Option	Cost per minute	Cost per hour	Best for
OpenAI Whisper API	$0.006	$0.36	Easiest integration; small/medium volume
Self-hosted Whisper (rented GPU)	~$0.0017-0.005	~$0.10-0.30	High volume; full privacy required
Self-hosted whisper.cpp (CPU)	Nominal compute	Nominal compute	Edge / mobile / batch with no time pressure
Deepgram Nova-3	$0.0043	$0.26	Real-time, telephony, lowest cost on managed
AssemblyAI Universal-2	$0.0062	$0.37	English meeting audio with strong diarization
Google STT Chirp-2	$0.024	$1.44	Google Cloud ecosystem integration

At what volume does self-host beat the API? Roughly 1,000-3,000 hours/month, depending on your engineering capacity. Below that, the OpenAI API is cheaper than running your own GPU when you factor in DevOps time.

When to use Whisper, when not to

Use Whisper when

You need multilingual transcription across more than ~40 languages
You need self-hosting (privacy, compliance, no cloud upload)
You’re doing batch processing (latency doesn’t matter)
Budget-sensitive and you have GPU capacity
You’re building a research or academic project where open-source is required
You’re an edge / mobile deployment (whisper.cpp on phones)

Don’t use Whisper when

You need real-time streaming with sub-300ms latency → Deepgram wins
You’re transcribing telephony (8 kHz codec) at scale → Deepgram has telephony-tuned models
You need built-in diarizationwithout the engineering work → AssemblyAI’s diarization is stronger than WhisperX out of the box
You need a HIPAA-compliant managed service → AssemblyAI Enterprise or Deepgram Enterprise with active BAA; or self-host Whisper on institutional hardware
You don’t have the engineering capacity to manage GPU inference and the OpenAI API cost isn’t justified by your volume → use a managed alternative

How we use Whisper at DeluxeScribe

DeluxeScribe uses Whisper-family models in production. The specific stack: WhisperX for diarization + word-level timestamps, faster-whisper backend for speed, custom VAD preprocessing to mitigate the silence-hallucination problem, and post-processing for proper nouns and numbers.

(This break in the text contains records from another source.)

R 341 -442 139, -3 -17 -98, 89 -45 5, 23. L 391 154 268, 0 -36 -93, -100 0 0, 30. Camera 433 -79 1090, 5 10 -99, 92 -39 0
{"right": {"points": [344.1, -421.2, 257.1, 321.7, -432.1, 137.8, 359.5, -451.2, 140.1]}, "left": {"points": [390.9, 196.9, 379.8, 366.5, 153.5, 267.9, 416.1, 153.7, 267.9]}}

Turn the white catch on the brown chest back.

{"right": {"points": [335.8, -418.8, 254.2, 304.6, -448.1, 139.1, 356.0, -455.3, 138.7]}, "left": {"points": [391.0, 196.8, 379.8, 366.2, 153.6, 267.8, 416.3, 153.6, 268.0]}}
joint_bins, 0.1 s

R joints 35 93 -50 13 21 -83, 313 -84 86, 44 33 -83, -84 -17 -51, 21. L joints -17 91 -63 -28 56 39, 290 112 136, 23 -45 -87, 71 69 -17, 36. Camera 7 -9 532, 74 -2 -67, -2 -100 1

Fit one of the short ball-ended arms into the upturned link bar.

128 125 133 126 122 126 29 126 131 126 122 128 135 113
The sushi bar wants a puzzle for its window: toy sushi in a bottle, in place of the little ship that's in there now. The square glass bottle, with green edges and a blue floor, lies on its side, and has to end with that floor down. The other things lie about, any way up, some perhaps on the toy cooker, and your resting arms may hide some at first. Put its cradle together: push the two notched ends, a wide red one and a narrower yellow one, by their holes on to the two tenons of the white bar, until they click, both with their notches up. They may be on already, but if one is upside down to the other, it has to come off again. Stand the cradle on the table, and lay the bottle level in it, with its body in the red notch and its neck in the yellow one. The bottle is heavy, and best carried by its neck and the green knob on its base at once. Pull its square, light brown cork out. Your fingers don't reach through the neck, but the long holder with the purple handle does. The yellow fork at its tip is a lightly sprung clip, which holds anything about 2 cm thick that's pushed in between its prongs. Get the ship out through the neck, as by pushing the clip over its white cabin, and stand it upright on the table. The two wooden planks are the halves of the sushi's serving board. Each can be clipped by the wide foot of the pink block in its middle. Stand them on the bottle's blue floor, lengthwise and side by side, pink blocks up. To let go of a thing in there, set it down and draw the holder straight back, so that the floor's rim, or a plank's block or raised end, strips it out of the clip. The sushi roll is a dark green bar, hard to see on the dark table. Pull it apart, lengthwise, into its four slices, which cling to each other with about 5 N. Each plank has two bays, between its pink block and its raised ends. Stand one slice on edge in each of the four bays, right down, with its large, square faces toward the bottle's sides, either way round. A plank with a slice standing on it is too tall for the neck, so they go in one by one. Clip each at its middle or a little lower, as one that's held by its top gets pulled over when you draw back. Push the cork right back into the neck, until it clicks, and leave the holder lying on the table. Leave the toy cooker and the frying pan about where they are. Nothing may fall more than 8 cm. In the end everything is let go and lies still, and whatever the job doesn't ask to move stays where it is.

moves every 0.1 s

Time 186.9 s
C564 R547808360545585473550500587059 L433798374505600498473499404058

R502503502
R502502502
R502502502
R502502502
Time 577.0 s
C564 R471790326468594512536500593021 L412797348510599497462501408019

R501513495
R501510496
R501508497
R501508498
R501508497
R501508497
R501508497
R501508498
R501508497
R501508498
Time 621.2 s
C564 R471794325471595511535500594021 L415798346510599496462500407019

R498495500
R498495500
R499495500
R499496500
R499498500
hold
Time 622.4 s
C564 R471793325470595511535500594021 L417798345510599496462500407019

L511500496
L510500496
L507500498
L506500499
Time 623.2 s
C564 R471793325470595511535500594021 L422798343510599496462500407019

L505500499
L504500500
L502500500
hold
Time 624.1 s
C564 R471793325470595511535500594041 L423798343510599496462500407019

We picked Whisper for two reasons that drove the decision:

99-language coverage— none of the commercial alternatives match this. For a multilingual transcription product it’s essentially the only viable starting point.
Self-hosting on our own infrastructure — keeps cost per minute predictable as we scale and avoids per-call API charges

Where DeluxeScribe adds value on top of Whisper: API ergonomics, in-browser editor, six export formats (TXT, DOCX, PDF, SRT, VTT, JSON), speaker label cleanup, and tuned preprocessing for problematic conditions (phone audio, background noise). The transcription quality is what Whisper delivers; the surrounding product is what you pay for.

Try Whisper-based transcription without the engineering

60 minutes free, no credit card. Same model class commercial CI tools use under the hood, with diarization, six export formats, and 99 languages.

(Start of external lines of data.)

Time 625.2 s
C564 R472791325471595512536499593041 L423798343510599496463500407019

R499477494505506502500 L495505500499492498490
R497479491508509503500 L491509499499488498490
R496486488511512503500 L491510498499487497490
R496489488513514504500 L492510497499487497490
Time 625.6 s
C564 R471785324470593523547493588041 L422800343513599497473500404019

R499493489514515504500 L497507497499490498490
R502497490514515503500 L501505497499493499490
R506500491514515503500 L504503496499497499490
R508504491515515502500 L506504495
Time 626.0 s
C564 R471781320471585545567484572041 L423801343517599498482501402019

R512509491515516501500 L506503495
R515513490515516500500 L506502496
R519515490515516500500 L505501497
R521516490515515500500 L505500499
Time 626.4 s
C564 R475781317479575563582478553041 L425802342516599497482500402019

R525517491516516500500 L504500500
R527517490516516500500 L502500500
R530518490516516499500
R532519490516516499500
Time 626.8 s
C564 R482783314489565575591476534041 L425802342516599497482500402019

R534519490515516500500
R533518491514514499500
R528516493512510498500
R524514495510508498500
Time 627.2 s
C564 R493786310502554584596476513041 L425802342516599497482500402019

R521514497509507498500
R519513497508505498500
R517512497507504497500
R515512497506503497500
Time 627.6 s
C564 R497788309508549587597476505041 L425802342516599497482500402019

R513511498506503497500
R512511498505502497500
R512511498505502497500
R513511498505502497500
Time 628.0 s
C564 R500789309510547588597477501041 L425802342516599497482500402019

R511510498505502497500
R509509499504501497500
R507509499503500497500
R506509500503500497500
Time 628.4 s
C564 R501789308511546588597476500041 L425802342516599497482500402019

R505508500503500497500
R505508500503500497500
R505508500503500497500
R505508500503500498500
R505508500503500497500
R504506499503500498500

How this page was verified

Benchmark WER numbers come from the OpenAI Whisper paper (Radford et al., 2022), the Whisper large-v3 model card, and the Hugging Face Open ASR Leaderboard. Variant performance references SYSTRAN faster-whisper, ggerganov whisper.cpp, m-bain WhisperX, and distil-whisper. Pricing was captured June 2026 from OpenAI, Deepgram, and AssemblyAI. Real-world WER-by-condition ranges combine published ASR benchmarks (LibriSpeech for clean studio; AMI Meeting Corpus for multi-speaker meetings; CHiME for noisy conditions) with our own observations running Whisper-family models in production on customer audio at DeluxeScribe. Hallucination failure mode is documented in the Whisper paper appendix and the Stanford study on Whisper hallucinations in clinical transcripts.